Functionlist - Different results with different line endings
-
Hello everybody.
I try to write a parser for universe basic files with a UNIX line ending which should list the labels. Some labels are found, some not. The only difference between the labels is that some directly end with a line ending and the other are followed by a comment.
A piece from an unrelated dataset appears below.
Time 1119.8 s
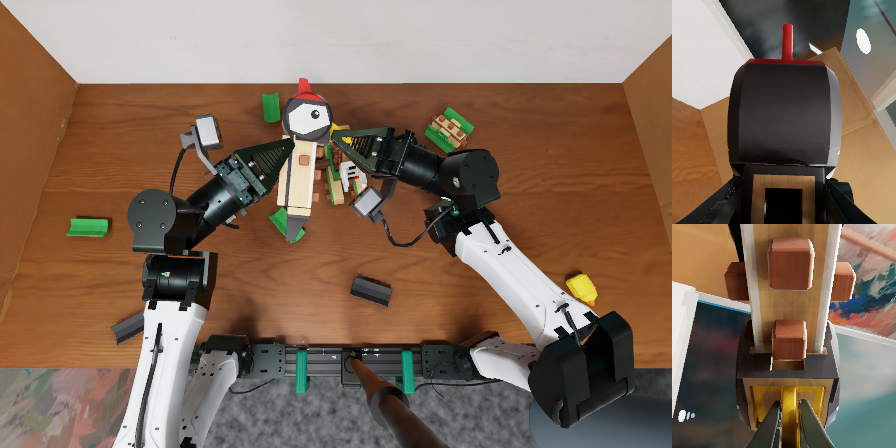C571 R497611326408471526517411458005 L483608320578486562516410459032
The labels followed by a comment are listed, the other not. After changing the line ending from Unix (LF) to Windows (CR + LF) all labels are listed. Here is an example:
label1:\n
Label not listed.
label1: ;* comment\n
Label listed.
Now change the line ending to Windows:
label1:\r\n
Label listed.
label1: ;* comment\r\n
Label listed.
Can somebody confirm this behavior? is there a way to list labels directly followed by a UNIX line ending?
Sincerely Bernd
-
Yes there is a way. It depends how you implemented the parser. So it might be helpful if you post your parser.
-
I copied the parser from BAT-files and change it:
<parser id ="universe-basic" displayName="UniVerse Basic" commentExpr="(^\*.*?$)" > <function mainExpr="^[\w.]+\:" > <!-- <functionName> <nameExpr expr=".*:" /> </functionName> --> </function> </parser>
I only use the mainExpr to list the labels. Maybe this is also a reason the not listed labels.
-
Escape of colon (
\:
) is not wrong but not required either. Can’t find anything else.My take:
<parser displayName="UniVerse BASIC" id ="universe_basic" commentExpr="(?x) # Utilize inline comments (see `RegEx - Pattern Modifiers`) (?m-s: (?:^|;) # at start-of-line or after end-of-statement \h* # optional leading whitespace (?-i:REM\b|\x24\x2A|[\x21\x2A]) # Single Line Comment 1..4 .*$ # whatever, until end-of-line ) | (?:\x22[^\x22\r\n]*\x22) # String Literal - Double Quoted | (?:\x27[^\x27\r\n]*\x27) # String Literal - Single Quoted | (?:\x5C[^\x5C\r\n]*\x5C) # String Literal - Backslash Quoted " > <function mainExpr="(?x) # Utilize inline comments (see `RegEx - Pattern Modifiers`) (?m-i)^ # case-sensitive, NO leading whitespace (?: \d+\b(?=:?) # completely numeric label, colon optional + discarded | [A-Za-z_][\w.$%]*(?=:) # alphanumeric label, colon required + discarded ) " /> </parser>
-
Many thanks for your solution. Your Parser works fine.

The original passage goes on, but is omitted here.